JAMA this past week (June 3, 1998) carried an article about a study showing cancer patients are excessively optimistic. I don't object to the study. I think it is wonderful that cancer patients are optimistic, as they should be. But the problem is that Associated Press picked it up and implied that optimism for a cancer patient is bad. The AP article put in quotes, "Far too many patients are fighting a battle they cannot win, and not taking advantage of good end-of-life care." The article was shocking! I wonder how many innocent cancer patients will die needlessly because of it.
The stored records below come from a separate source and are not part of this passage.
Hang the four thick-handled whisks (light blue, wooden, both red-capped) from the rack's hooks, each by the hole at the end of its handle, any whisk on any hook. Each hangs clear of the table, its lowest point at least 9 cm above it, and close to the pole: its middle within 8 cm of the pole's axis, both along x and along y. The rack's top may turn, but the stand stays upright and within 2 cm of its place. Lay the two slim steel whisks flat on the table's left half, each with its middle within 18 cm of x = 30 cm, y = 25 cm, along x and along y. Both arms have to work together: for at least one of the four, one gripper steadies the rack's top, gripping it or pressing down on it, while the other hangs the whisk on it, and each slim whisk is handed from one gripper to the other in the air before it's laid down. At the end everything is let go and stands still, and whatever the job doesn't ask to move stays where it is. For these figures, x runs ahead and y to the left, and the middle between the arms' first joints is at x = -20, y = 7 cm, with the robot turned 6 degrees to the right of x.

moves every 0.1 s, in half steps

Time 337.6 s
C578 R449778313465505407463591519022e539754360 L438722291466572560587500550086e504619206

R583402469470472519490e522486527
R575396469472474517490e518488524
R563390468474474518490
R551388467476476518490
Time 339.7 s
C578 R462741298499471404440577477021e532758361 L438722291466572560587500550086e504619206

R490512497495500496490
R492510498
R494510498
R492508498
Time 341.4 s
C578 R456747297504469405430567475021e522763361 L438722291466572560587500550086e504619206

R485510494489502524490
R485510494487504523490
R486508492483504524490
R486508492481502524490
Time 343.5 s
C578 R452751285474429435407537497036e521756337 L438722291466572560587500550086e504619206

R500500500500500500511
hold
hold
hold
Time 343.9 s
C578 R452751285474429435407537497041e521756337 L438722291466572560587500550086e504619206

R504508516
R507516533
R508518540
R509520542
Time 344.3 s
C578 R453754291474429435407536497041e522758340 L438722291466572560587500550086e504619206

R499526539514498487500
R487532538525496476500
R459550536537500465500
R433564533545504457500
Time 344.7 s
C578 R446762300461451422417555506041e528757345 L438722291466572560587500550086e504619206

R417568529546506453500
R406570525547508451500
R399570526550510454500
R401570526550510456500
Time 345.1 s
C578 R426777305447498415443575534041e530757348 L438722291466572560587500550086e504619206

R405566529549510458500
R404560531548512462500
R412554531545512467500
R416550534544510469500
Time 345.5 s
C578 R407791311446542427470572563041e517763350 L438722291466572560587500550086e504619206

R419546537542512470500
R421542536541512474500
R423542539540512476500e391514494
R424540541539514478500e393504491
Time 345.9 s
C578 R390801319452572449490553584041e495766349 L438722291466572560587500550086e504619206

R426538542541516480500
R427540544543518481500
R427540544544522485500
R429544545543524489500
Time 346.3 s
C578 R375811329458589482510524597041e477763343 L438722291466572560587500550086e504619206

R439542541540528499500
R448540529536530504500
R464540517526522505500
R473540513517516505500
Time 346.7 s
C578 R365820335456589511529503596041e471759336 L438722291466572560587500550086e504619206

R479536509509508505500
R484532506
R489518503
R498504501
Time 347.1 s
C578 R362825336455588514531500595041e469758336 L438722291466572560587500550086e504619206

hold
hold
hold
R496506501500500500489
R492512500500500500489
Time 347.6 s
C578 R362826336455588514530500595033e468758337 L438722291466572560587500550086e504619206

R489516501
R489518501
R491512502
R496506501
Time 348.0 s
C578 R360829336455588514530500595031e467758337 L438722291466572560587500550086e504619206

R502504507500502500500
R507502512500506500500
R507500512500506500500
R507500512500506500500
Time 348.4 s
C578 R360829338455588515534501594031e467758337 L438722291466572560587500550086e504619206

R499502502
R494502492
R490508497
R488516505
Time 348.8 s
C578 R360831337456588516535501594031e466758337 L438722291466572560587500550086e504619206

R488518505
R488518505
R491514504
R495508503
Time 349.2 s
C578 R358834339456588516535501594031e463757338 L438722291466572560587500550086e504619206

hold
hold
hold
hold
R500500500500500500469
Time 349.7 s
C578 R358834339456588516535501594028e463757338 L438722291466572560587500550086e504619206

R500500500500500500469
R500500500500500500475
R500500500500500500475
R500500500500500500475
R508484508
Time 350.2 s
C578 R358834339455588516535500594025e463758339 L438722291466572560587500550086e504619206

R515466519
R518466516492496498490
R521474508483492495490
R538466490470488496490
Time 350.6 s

It is difficult enough for a physician to give treatments to an apparently healthy individual and make them ill with less than a 100% chance of success. This publicity will encourage doctors to withhold potentially lifesaving treatments resulting in certain death. What in the world was gained?
And that is only looking at the life and death side and ignoring the quality of life. I know from personal experience that when I was told I was terminal with 90 days to live and nothing could be done, my quality of life sank to an all time low. It became nonexistent. When I was told there were treatments that could help, I was elated. Even when I was being made deathly ill by the chemicals, the quality of my life was far better fighting to live than waiting to die. I am an individual who had non-small cell lung cancer 20 years ago and metastatic colon cancer 10 years ago, the two types of cancer this study picked and stated should not be treated. Thank God I didn't know about this study, or at least my doctors didn't.
Eighteen years ago we started a second opinion center here in Kansas City. The greatest thing that center has done in my opinion is not the lives it has saved, even though initially we believed that one out of four patients coming before the panel had their life saved by these wonderful physicians offering possibly successful treatments. The greatest benefit is that no longer are cancer patients in Kansas City told they are terminal upon initial diagnosis. They may be told this is an extremely bad type of cancer, but let's make some phone calls and see if someone can't do something about it. That's a lot different than saying, "Go home and die." We now have over 100 institutions offering second opinions around the United States, including New York City.
Suppose you were able to access a machine and read the local newspaper printed six months from today. On the front page you see your picture and read that you were the victim of a drive-by shooting. You were killed the previous night! How would this help you and your family? What would this do to your quality of life this afternoon? Tomorrow? Do you believe that if you had the power to look back the day after that shooting you would have believed your life was better for having known it would happen? When a doctor tells a patient they will die in a lengthy period of time, it is like allowing them to read a paper that date in the future.
Dr. Herbert Benson, a specialist in behavioral medicine at Harvard Medical School, states, "Belief is the hidden ingredient in Western medicine . . . A new drug given by a doctor who believes in it enthusiastically is far more potent than the same drug given by a skeptical doctor. . . . Clinical studies have shown that a patient's belief in a medicine can make it far more effective." Once your doctor tells you that you are going to die in six months, how effective are the treatments going to be when you trust and believe in your doctor? Patients tend to fulfill their physician's prognosis. Placebos have an undisputable proven record of success. Does this study want to condemn all those people to death?
A cancer patient appeared very depressed at a meeting. Upon questioning, it was learned that he had received the state-of-the-art treatment for his disease without success and had been told six months before this meeting he was terminal and nothing else could be done. That was the last time he had seen his doctor. He is slowly wasting away. But it is not that he is just wasting away. Any conceivable quality of life he and his family had ceased on that day six months before. There were many other options available, none of which were as good as what had been taken. The physician, in order to "spare" him suffering, made the unilateral decision and taken him off all treatment. Had the doctor talked to this man and explained the situation instead of making the false statement that nothing else could be done, there is no doubt that treatments would have been tried. Whether they would have been successful or not is an unknown, but the fact that the quality of life would have been far improved is undisputable.
There is no such thing as false hope for a cancer patient. Hope is as unique with each individual as a finger print. For some it is the hope to make a complete recovery. But it might also be the hope to die peacefully; the hope to live until a specific event happens; the hope to live with the disease; the hope to have their doctor with them when needed; the hope to enjoy today. Just as each case of cancer is unique, each person is different. Each individual has the right to be told all their options and then decide for themselves.